Posted by:
Samantics
(
)
Date: August 14, 2020 10:11AM
https://jonestown.sdsu.edu/?page_id=16566QUOTE:
Despite all the exhibits and memorials of Harvey Milk throughout San Francisco, though, none of them acknowledges Milk’s relationship with Jim Jones and Peoples Temple...Out of respect for the politicians, their followers took all necessary steps to sever Milk and Moscone from the pariah Jones. It was not the only mass exodus of political support in the wake of the Jonestown tragedy. Politicians who once enjoyed volunteers, donations and votes from Peoples Temple, could not distance themselves from Jim Jones fast enough. Many of these people are still in politics today.
Because Milk and Moscone were murdered so soon after the Jonestown tragedy, there was immediate speculation that Peoples Temple was somehow involved. Ann Kronenberg, Milk’s hand- picked successor, told Milk biographer Randy Shilts, that when she first heard Milk was murdered, she thought Jim Jones was responsible. Rumors began to circulate (and some persist today) of obscure connections between Jim Jones and Milk’s murderer, Dan White. Vague rumors of a falling out between Milk and Jones also surfaced. One story has it that Milk asked Peoples Temple to remove his name from the church’s list of supporters when reports of violence and theft first came to light, and that he was outraged when the Temple failed to comply with his demand. Eventually, history settled on an official story: Jim Jones was a master manipulator who used unwitting local politicians to gain power for himself. The politicians, including Milk and Moscone, used Jones for volunteers and votes, while remaining personally distant and blissfully unaware of rumors of Temple violence, abuse, theft and even murder. The timing of Dan White’s murderous rampage was deemed coincidental.
However, upon closer inspection, it is clear that Harvey Milk was a strong advocate for Peoples Temple and Jim Jones during his political career, including the tumultuous year leading up to the Jonestown tragedy. Milk spoke at the Temple often, wrote personal letters to Jim Jones, contacted other elected officials on the Temple’s behalf, and used space in his weekly column to support the works of the Temple, even after the negative New West article went to press. Milk appeared in the pages of the Peoples Forum, the Temple newspaper, and received over fifty letters of sympathy from the residents of Jonestown when his lover, Jack Lira, killed himself in September 1978.

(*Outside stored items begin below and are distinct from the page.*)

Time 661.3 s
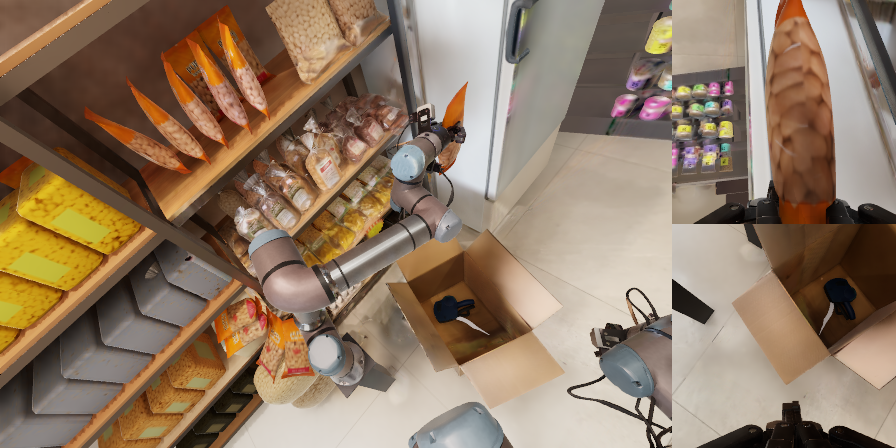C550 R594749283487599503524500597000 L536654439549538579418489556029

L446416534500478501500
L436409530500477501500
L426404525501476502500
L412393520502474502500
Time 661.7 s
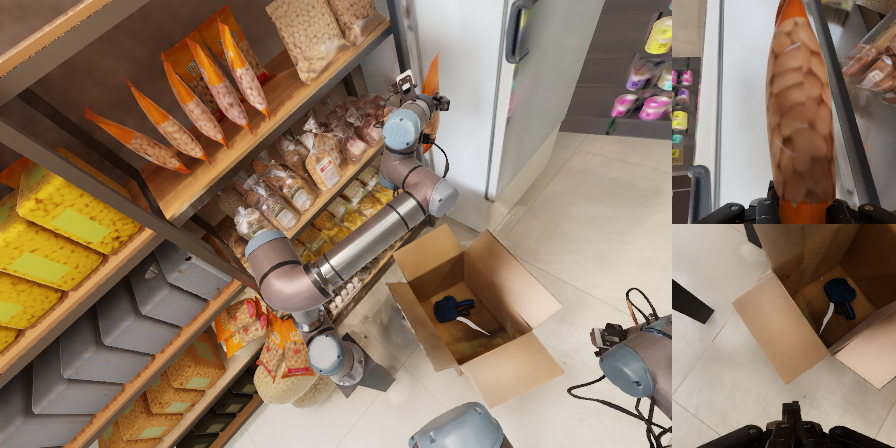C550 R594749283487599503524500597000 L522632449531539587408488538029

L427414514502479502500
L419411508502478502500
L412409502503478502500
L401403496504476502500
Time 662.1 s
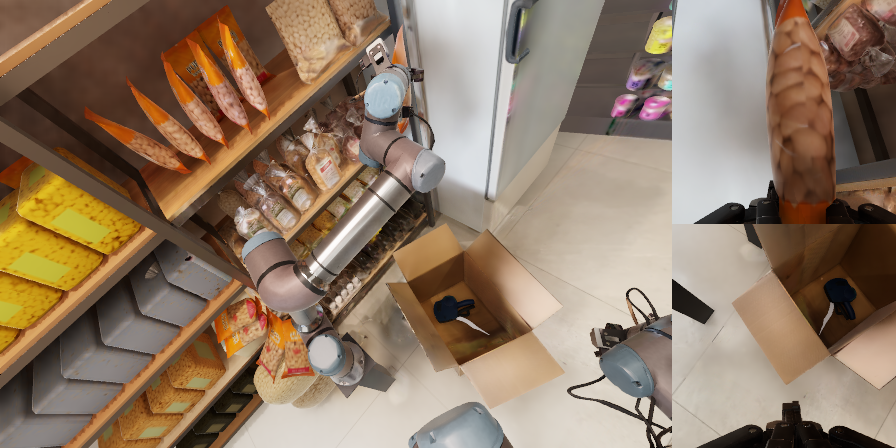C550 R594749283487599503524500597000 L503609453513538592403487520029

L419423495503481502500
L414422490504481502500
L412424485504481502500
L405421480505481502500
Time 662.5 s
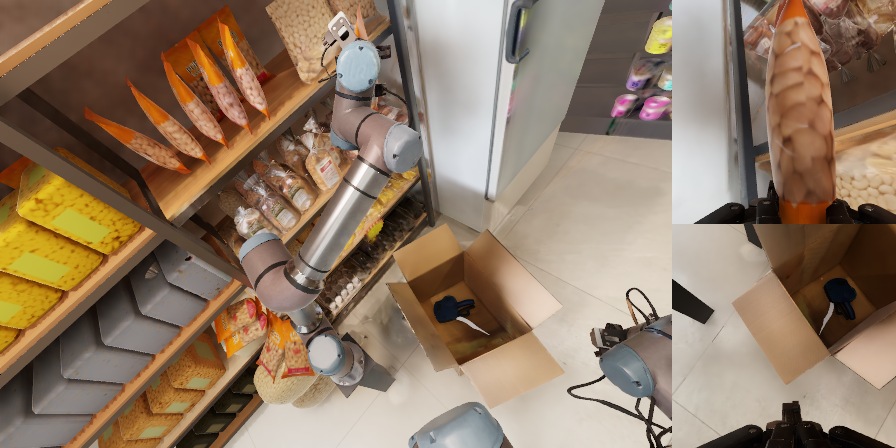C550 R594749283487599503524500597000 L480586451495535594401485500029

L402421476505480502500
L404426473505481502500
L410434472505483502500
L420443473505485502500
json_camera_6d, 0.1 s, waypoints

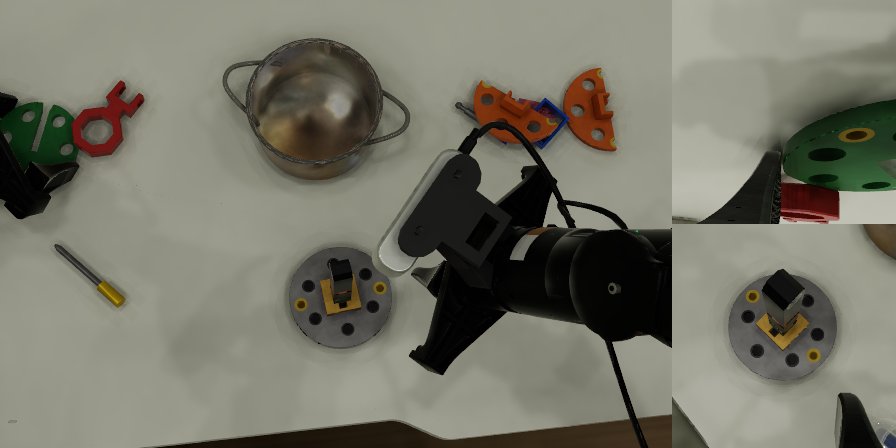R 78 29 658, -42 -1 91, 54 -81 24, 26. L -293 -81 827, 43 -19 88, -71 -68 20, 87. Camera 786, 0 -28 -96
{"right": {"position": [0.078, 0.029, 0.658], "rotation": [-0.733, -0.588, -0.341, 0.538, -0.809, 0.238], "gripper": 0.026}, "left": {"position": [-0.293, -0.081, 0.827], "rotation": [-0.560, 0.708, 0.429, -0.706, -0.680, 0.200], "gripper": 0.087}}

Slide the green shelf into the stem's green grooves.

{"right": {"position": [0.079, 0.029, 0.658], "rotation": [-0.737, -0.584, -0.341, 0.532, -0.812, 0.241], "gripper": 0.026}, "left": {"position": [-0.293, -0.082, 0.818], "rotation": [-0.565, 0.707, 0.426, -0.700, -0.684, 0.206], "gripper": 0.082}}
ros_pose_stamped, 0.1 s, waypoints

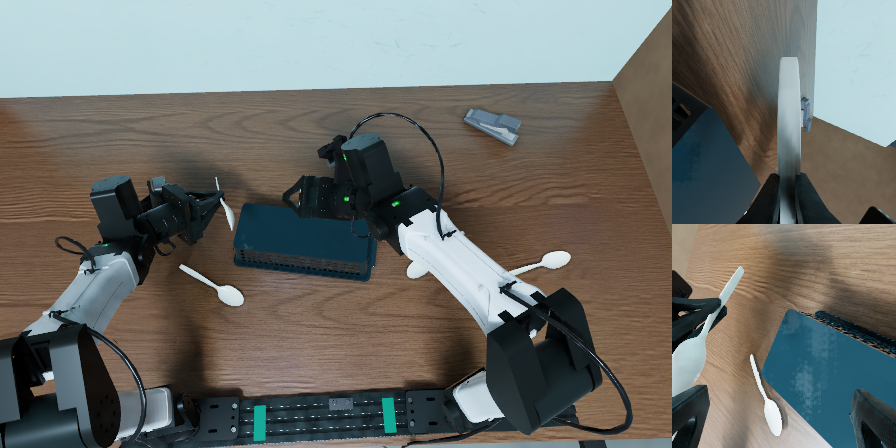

It is readily apparent from the letters and historical memorabilia that Milk and the Temple enjoyed a mutually supportive relationship until their concurrent deaths. Why then is the relationship such a secret, even taboo to discuss? The only biography of Milk to date, The Mayor of Castro Street, by Randy Shilts, downplays the Milk/Temple relationship, even going so far as to paint Milk as one of the countless people who cruelly ridiculed and ostracized the surviving Temple members and their supporters. Like most historians, Shilts opted for an image of an expedient politician, instead of truthfully portraying how Milk worked with Peoples Temple until the end of his life.
Enough time has passed since Milk’s brutal murder to reanalyze this relationship, to explore how and why Harvey Milk supported Peoples Temple. As people who hold Milk in high esteem, we should honestly and openly explore and reevaluate what we know about Peoples Temple, to see what it was about the church that appealed to Milk.